I just ordered this Motorola charger to use as a spare charger for a host of usb devices in my home like iphone, mp3 players etc. I did not look too closely at the specs before ordering, but now I see it supplies 5.1 V instead of the regular 5 V for usb chargers. Will that damage devices connected to it? And why would Motorola design a 5.1 V charger for usb charged devices, as they work at 5 V?
No damage, but you may notice your phone heats up slightly during the charging due to the 0.1V voltage drop. It should not cause long term damage.
Thank you. So, it should be fine. That is what I wanted to hear. I have done some further research and apparently devices that are usb powered can be safely charged in the range of 4.9-5.1 V. Maybe even more, depending on the device.
All chargers supply a higher voltage than the batteries they charge. That is pretty much how they work. There has to be a voltage differential to produce the necessary current flow in the correct direction to charge the battery. If you look at your car, it has a 12V battery, but typical alternators provide 13.8 to 14.4V charging voltage to the battery. Batteries are very robust devices. You have nothing to worry about.
Thanks, that helps. I was just thrown by the fact that a vast majority of usb chargers are rated for exact 5 V. The folks at Motorola must be slightly weird to have theirs supply 5.1 V instead. You are correct as far as a battery is concerned, but normally it is the small circuitry in between the charging current and the battery that is blown by the higher voltage. That circuitry's main function, among other functions, is to sense when the battery is fully charged and cut off the charging current to prolong the battery's life. That circuitry is rated for a fixed voltage and if you apply a higher voltage to it, a capacitor (I can not remember what it is called exactly, I think coupling capacitor maybe) usually gets blown. When this happens the device is practically rendered dead as it is very difficult to fix. I remember a rule that "current is pulled from the charger by the device" whereas "voltage is pushed from the charger to the device" Supplying a higher voltage to a small electronic gadget like a mp3 player or a phone will most likely kill it. Or is my reasoning flawed?

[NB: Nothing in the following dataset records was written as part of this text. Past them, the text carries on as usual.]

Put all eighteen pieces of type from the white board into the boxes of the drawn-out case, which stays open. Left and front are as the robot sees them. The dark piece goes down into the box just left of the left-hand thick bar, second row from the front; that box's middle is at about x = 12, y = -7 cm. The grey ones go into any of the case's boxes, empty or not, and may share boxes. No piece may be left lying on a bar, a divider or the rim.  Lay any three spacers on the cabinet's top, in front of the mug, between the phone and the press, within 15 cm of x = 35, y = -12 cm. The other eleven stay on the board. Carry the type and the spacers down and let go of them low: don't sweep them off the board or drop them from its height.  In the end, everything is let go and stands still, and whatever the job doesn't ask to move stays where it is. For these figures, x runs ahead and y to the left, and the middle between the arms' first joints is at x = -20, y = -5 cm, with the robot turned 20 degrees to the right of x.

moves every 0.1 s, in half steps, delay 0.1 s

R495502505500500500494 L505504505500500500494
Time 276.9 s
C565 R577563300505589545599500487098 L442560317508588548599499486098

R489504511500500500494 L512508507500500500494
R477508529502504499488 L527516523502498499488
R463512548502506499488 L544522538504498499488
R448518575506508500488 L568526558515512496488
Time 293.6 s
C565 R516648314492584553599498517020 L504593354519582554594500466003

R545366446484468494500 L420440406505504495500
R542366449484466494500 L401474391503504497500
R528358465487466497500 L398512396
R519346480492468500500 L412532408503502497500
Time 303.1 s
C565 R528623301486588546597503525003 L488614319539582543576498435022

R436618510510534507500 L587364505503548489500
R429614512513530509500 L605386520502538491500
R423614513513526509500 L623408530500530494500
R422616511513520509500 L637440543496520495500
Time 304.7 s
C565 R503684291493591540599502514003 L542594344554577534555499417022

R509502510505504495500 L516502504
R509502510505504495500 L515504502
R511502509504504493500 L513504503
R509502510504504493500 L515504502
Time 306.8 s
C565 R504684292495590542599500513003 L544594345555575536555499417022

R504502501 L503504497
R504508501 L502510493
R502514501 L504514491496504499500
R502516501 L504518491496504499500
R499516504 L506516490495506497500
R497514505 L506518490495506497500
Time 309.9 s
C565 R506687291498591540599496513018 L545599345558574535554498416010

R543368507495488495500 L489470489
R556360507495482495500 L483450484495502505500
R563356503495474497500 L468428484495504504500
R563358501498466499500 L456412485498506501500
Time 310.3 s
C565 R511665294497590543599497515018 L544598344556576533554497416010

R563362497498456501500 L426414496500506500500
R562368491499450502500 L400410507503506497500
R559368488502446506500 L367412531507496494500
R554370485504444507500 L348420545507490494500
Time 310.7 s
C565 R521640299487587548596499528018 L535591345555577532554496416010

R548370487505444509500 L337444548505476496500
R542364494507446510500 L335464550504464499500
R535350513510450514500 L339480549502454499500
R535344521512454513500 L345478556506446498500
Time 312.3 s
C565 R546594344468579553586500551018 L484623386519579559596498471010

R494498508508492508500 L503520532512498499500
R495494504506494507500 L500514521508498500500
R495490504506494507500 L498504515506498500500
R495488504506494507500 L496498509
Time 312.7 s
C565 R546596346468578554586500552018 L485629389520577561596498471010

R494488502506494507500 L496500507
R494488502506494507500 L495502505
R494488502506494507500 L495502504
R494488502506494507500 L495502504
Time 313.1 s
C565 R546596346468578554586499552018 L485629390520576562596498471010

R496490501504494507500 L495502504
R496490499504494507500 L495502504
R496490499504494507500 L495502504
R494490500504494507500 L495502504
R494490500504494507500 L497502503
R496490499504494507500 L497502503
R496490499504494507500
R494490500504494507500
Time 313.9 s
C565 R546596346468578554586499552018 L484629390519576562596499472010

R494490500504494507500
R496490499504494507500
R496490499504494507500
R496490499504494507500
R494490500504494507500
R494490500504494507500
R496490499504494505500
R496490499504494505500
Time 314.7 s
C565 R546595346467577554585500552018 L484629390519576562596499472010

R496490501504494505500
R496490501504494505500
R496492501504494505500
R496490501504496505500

Your reasoning, in terms of theory (vs real-world) is right. But you still cannot fully charge a 5V battery with a 5V charger. There's has to be a "difference in potential" in order for current to flow. Now will will blow something if you attempt to charge a 5V battery with a 10V charger? Most likely. But here, in practice, we are talking about a 5.1V charger for a 5 volt battery.
If we consider the batter as a "capacitor" then the charging automatically stops when the capacitor voltage is also 5V. Thus, it should be possible to charge a battery to 5V using a 5V charger. As for higher voltages, it has more to do with heat than voltage. If the component is rated for 5V then the excess becomes power loss/voltage loss (=heat) since the circuit is designed to use only a certain current and a certain voltage. The heat will damage the components.
Nope. You can charge it, but it will never get fully charged because the closer the battery gets to fully charged, the resistance to current flow in that direction increases. A charger's voltage HAS to be higher than the battery it is charging for the battery to become fully charged. Remember, a fully charged 5V battery will read a bit higher than 5V. And a battery will become pretty much useless if the voltage drops just a little bit below 5V - perhaps as little as 4.5V and the battery is useless. A little research on google will bare this all out.